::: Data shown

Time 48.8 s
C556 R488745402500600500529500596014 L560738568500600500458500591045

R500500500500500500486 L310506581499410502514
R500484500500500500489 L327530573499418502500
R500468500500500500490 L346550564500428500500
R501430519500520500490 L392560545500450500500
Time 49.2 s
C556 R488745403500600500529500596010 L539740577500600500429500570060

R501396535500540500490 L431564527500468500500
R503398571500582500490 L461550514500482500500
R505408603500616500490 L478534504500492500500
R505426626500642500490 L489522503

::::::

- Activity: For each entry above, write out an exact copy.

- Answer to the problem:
Time 48.8 s
C556 R488745402500600500529500596014 L560738568500600500458500591045

R500500500500500500486 L310506581499410502514
R500484500500500500489 L327530573499418502500
R500468500500500500490 L346550564500428500500
R501430519500520500490 L392560545500450500500
Time 49.2 s
C556 R488745403500600500529500596010 L539740577500600500429500570060

R501396535500540500490 L431564527500468500500
R503398571500582500490 L461550514500482500500
R505408603500616500490 L478534504500492500500
R505426626500642500490 L489522503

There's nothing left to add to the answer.